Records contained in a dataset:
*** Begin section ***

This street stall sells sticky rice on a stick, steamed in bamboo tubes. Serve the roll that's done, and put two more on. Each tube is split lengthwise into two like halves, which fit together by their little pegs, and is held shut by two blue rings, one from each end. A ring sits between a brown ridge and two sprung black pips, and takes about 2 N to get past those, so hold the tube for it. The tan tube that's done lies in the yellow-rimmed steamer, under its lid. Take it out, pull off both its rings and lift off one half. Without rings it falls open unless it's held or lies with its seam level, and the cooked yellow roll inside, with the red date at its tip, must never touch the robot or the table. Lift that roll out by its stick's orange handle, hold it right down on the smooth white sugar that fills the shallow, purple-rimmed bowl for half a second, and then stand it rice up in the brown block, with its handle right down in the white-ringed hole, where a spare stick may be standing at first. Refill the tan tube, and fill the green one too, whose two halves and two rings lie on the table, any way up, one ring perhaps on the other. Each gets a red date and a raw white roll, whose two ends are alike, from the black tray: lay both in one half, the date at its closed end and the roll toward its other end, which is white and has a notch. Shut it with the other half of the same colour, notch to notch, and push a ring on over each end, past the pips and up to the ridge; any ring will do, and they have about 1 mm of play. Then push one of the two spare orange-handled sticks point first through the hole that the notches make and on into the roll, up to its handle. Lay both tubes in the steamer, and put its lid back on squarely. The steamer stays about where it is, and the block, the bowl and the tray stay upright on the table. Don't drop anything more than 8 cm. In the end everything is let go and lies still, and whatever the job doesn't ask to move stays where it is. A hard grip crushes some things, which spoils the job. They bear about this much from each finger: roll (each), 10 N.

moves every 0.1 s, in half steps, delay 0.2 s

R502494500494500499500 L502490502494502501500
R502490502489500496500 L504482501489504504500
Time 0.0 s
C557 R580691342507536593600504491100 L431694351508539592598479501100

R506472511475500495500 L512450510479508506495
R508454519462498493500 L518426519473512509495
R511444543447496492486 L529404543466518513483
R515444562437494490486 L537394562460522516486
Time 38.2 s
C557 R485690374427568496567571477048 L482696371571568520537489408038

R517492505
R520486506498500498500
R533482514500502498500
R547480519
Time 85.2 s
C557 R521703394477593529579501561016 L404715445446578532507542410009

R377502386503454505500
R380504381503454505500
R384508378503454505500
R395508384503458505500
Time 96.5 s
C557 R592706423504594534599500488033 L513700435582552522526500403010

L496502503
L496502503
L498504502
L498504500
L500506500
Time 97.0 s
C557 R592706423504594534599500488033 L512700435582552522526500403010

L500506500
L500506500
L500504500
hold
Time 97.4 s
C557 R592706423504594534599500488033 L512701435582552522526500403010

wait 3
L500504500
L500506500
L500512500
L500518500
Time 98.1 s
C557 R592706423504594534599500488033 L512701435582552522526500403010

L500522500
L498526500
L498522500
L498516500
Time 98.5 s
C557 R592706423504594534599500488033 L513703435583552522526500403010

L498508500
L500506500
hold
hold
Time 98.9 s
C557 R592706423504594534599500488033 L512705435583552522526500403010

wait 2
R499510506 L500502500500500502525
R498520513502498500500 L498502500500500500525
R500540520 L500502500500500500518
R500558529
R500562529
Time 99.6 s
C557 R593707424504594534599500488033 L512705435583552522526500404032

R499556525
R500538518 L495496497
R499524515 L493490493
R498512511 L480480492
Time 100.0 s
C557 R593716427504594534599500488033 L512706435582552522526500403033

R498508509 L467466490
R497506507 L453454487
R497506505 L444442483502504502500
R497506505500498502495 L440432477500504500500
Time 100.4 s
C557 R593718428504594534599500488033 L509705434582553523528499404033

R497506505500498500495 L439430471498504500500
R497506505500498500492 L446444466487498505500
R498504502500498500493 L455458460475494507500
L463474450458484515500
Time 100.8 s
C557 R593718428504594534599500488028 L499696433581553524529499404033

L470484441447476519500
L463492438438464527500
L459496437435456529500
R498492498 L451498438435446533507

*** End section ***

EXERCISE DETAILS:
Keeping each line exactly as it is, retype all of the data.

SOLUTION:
This street stall sells sticky rice on a stick, steamed in bamboo tubes. Serve the roll that's done, and put two more on. Each tube is split lengthwise into two like halves, which fit together by their little pegs, and is held shut by two blue rings, one from each end. A ring sits between a brown ridge and two sprung black pips, and takes about 2 N to get past those, so hold the tube for it. The tan tube that's done lies in the yellow-rimmed steamer, under its lid. Take it out, pull off both its rings and lift off one half. Without rings it falls open unless it's held or lies with its seam level, and the cooked yellow roll inside, with the red date at its tip, must never touch the robot or the table. Lift that roll out by its stick's orange handle, hold it right down on the smooth white sugar that fills the shallow, purple-rimmed bowl for half a second, and then stand it rice up in the brown block, with its handle right down in the white-ringed hole, where a spare stick may be standing at first. Refill the tan tube, and fill the green one too, whose two halves and two rings lie on the table, any way up, one ring perhaps on the other. Each gets a red date and a raw white roll, whose two ends are alike, from the black tray: lay both in one half, the date at its closed end and the roll toward its other end, which is white and has a notch. Shut it with the other half of the same colour, notch to notch, and push a ring on over each end, past the pips and up to the ridge; any ring will do, and they have about 1 mm of play. Then push one of the two spare orange-handled sticks point first through the hole that the notches make and on into the roll, up to its handle. Lay both tubes in the steamer, and put its lid back on squarely. The steamer stays about where it is, and the block, the bowl and the tray stay upright on the table. Don't drop anything more than 8 cm. In the end everything is let go and lies still, and whatever the job doesn't ask to move stays where it is. A hard grip crushes some things, which spoils the job. They bear about this much from each finger: roll (each), 10 N.

moves every 0.1 s, in half steps, delay 0.2 s

R502494500494500499500 L502490502494502501500
R502490502489500496500 L504482501489504504500
Time 0.0 s
C557 R580691342507536593600504491100 L431694351508539592598479501100

R506472511475500495500 L512450510479508506495
R508454519462498493500 L518426519473512509495
R511444543447496492486 L529404543466518513483
R515444562437494490486 L537394562460522516486
Time 38.2 s
C557 R485690374427568496567571477048 L482696371571568520537489408038

R517492505
R520486506498500498500
R533482514500502498500
R547480519
Time 85.2 s
C557 R521703394477593529579501561016 L404715445446578532507542410009

R377502386503454505500
R380504381503454505500
R384508378503454505500
R395508384503458505500
Time 96.5 s
C557 R592706423504594534599500488033 L513700435582552522526500403010

L496502503
L496502503
L498504502
L498504500
L500506500
Time 97.0 s
C557 R592706423504594534599500488033 L512700435582552522526500403010

L500506500
L500506500
L500504500
hold
Time 97.4 s
C557 R592706423504594534599500488033 L512701435582552522526500403010

wait 3
L500504500
L500506500
L500512500
L500518500
Time 98.1 s
C557 R592706423504594534599500488033 L512701435582552522526500403010

L500522500
L498526500
L498522500
L498516500
Time 98.5 s
C557 R592706423504594534599500488033 L513703435583552522526500403010

L498508500
L500506500
hold
hold
Time 98.9 s
C557 R592706423504594534599500488033 L512705435583552522526500403010

wait 2
R499510506 L500502500500500502525
R498520513502498500500 L498502500500500500525
R500540520 L500502500500500500518
R500558529
R500562529
Time 99.6 s
C557 R593707424504594534599500488033 L512705435583552522526500404032

R499556525
R500538518 L495496497
R499524515 L493490493
R498512511 L480480492
Time 100.0 s
C557 R593716427504594534599500488033 L512706435582552522526500403033

R498508509 L467466490
R497506507 L453454487
R497506505 L444442483502504502500
R497506505500498502495 L440432477500504500500
Time 100.4 s
C557 R593718428504594534599500488033 L509705434582553523528499404033

R497506505500498500495 L439430471498504500500
R497506505500498500492 L446444466487498505500
R498504502500498500493 L455458460475494507500
L463474450458484515500
Time 100.8 s
C557 R593718428504594534599500488028 L499696433581553524529499404033

L470484441447476519500
L463492438438464527500
L459496437435456529500
R498492498 L451498438435446533507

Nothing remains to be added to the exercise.